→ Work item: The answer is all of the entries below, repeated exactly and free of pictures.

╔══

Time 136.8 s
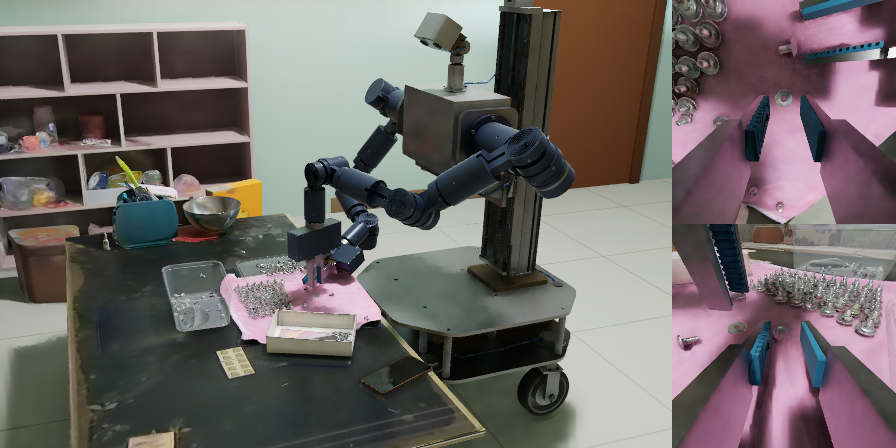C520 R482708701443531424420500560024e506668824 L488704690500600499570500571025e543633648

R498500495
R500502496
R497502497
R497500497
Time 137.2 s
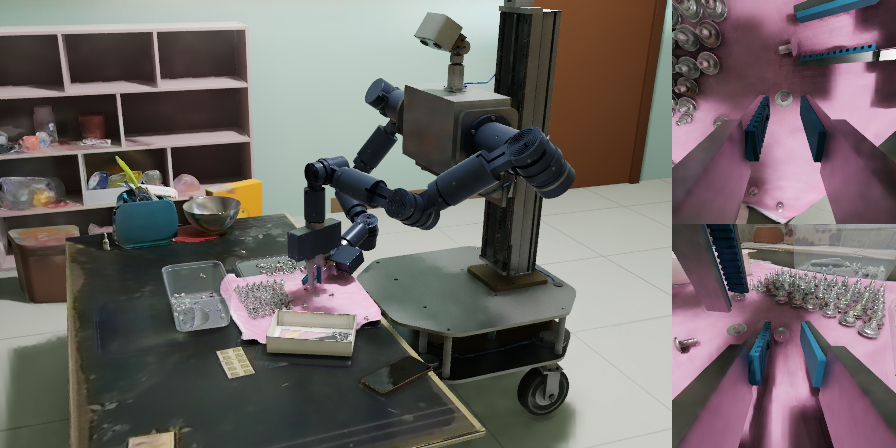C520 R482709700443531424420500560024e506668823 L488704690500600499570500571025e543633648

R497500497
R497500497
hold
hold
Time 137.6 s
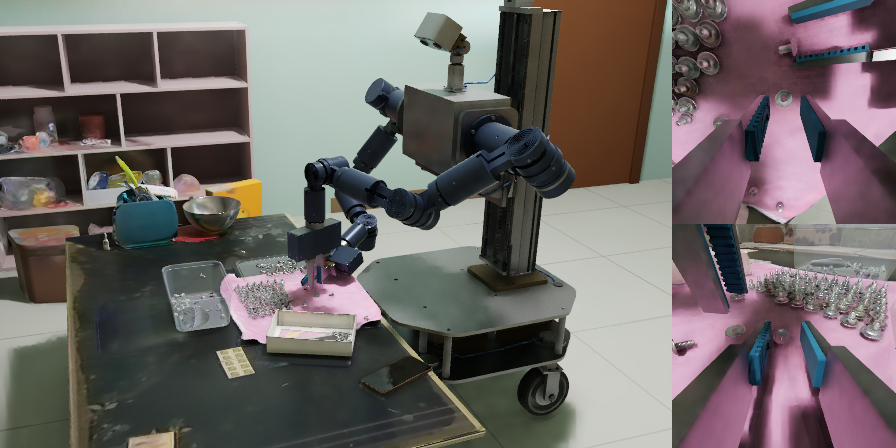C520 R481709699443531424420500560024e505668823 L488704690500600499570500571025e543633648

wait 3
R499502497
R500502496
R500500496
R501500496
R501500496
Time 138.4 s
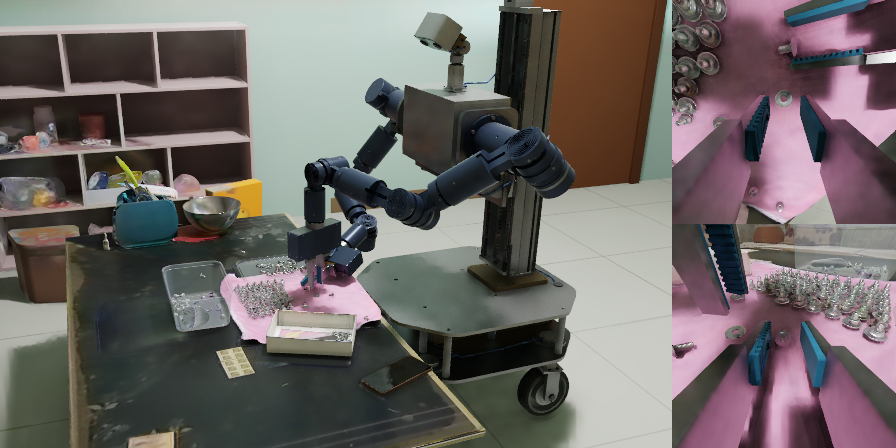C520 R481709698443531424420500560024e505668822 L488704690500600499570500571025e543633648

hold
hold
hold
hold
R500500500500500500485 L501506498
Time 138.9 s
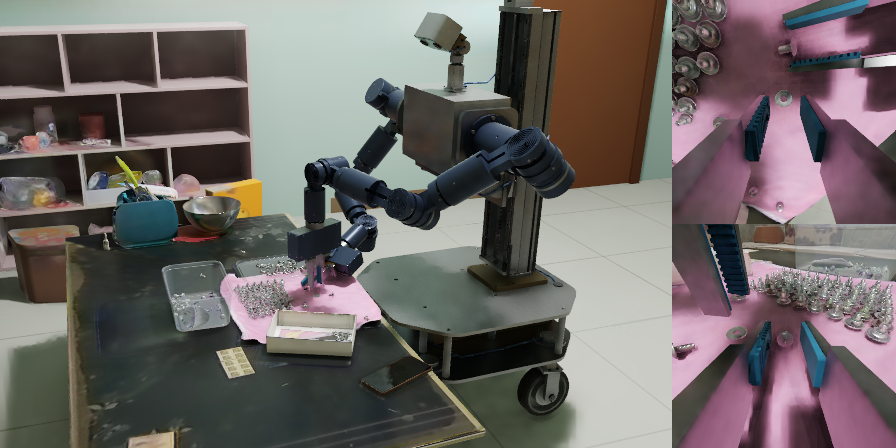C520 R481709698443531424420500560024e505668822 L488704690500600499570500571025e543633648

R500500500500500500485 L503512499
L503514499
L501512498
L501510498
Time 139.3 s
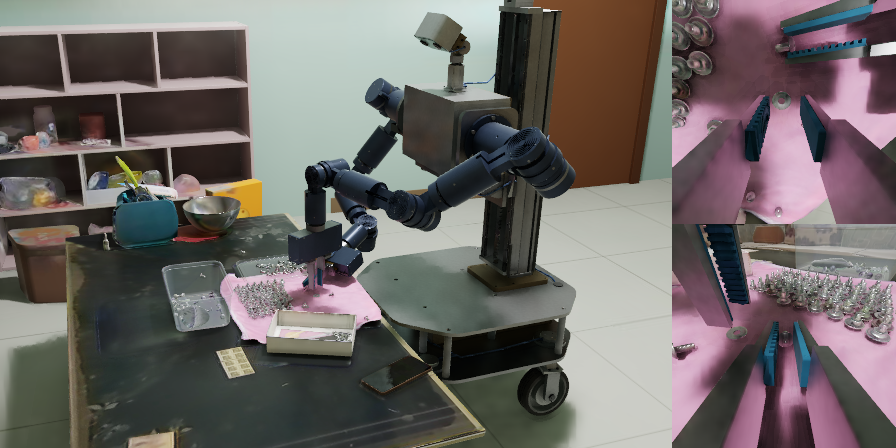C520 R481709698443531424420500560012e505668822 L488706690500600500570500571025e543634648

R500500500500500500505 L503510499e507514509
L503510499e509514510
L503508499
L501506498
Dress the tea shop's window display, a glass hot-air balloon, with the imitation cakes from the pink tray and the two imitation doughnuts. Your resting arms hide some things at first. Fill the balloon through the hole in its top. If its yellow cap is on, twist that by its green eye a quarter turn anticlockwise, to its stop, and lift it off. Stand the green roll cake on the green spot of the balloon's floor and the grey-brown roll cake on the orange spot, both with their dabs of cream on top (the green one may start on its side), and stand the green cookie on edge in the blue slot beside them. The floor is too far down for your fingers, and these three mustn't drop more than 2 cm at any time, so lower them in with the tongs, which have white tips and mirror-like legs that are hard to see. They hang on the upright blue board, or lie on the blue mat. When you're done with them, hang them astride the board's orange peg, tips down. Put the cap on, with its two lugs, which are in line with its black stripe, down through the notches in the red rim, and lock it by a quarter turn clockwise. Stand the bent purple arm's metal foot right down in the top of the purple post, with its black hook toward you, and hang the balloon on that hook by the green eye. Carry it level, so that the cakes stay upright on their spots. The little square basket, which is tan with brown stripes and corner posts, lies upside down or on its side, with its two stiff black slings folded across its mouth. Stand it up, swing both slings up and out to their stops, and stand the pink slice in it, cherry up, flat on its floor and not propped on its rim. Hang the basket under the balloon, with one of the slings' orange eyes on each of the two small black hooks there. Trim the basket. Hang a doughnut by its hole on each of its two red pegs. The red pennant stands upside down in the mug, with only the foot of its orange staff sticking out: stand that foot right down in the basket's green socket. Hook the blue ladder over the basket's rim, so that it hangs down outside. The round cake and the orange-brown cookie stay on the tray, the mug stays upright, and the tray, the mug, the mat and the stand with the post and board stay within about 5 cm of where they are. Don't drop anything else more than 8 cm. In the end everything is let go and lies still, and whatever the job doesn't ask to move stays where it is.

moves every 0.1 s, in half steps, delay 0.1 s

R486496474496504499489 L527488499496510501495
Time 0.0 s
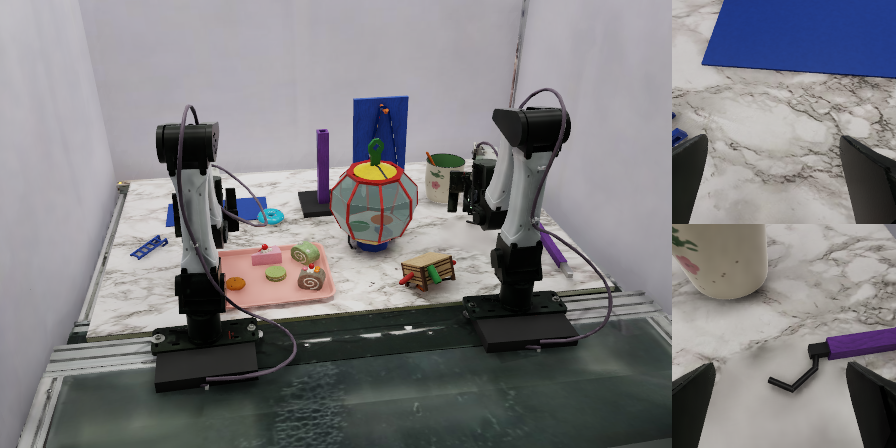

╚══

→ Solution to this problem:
Time 136.8 s
C520 R482708701443531424420500560024e506668824 L488704690500600499570500571025e543633648

R498500495
R500502496
R497502497
R497500497
Time 137.2 s
C520 R482709700443531424420500560024e506668823 L488704690500600499570500571025e543633648

R497500497
R497500497
hold
hold
Time 137.6 s
C520 R481709699443531424420500560024e505668823 L488704690500600499570500571025e543633648

wait 3
R499502497
R500502496
R500500496
R501500496
R501500496
Time 138.4 s
C520 R481709698443531424420500560024e505668822 L488704690500600499570500571025e543633648

hold
hold
hold
hold
R500500500500500500485 L501506498
Time 138.9 s
C520 R481709698443531424420500560024e505668822 L488704690500600499570500571025e543633648

R500500500500500500485 L503512499
L503514499
L501512498
L501510498
Time 139.3 s
C520 R481709698443531424420500560012e505668822 L488706690500600500570500571025e543634648

R500500500500500500505 L503510499e507514509
L503510499e509514510
L503508499
L501506498
Dress the tea shop's window display, a glass hot-air balloon, with the imitation cakes from the pink tray and the two imitation doughnuts. Your resting arms hide some things at first. Fill the balloon through the hole in its top. If its yellow cap is on, twist that by its green eye a quarter turn anticlockwise, to its stop, and lift it off. Stand the green roll cake on the green spot of the balloon's floor and the grey-brown roll cake on the orange spot, both with their dabs of cream on top (the green one may start on its side), and stand the green cookie on edge in the blue slot beside them. The floor is too far down for your fingers, and these three mustn't drop more than 2 cm at any time, so lower them in with the tongs, which have white tips and mirror-like legs that are hard to see. They hang on the upright blue board, or lie on the blue mat. When you're done with them, hang them astride the board's orange peg, tips down. Put the cap on, with its two lugs, which are in line with its black stripe, down through the notches in the red rim, and lock it by a quarter turn clockwise. Stand the bent purple arm's metal foot right down in the top of the purple post, with its black hook toward you, and hang the balloon on that hook by the green eye. Carry it level, so that the cakes stay upright on their spots. The little square basket, which is tan with brown stripes and corner posts, lies upside down or on its side, with its two stiff black slings folded across its mouth. Stand it up, swing both slings up and out to their stops, and stand the pink slice in it, cherry up, flat on its floor and not propped on its rim. Hang the basket under the balloon, with one of the slings' orange eyes on each of the two small black hooks there. Trim the basket. Hang a doughnut by its hole on each of its two red pegs. The red pennant stands upside down in the mug, with only the foot of its orange staff sticking out: stand that foot right down in the basket's green socket. Hook the blue ladder over the basket's rim, so that it hangs down outside. The round cake and the orange-brown cookie stay on the tray, the mug stays upright, and the tray, the mug, the mat and the stand with the post and board stay within about 5 cm of where they are. Don't drop anything else more than 8 cm. In the end everything is let go and lies still, and whatever the job doesn't ask to move stays where it is.

moves every 0.1 s, in half steps, delay 0.1 s

R486496474496504499489 L527488499496510501495
Time 0.0 s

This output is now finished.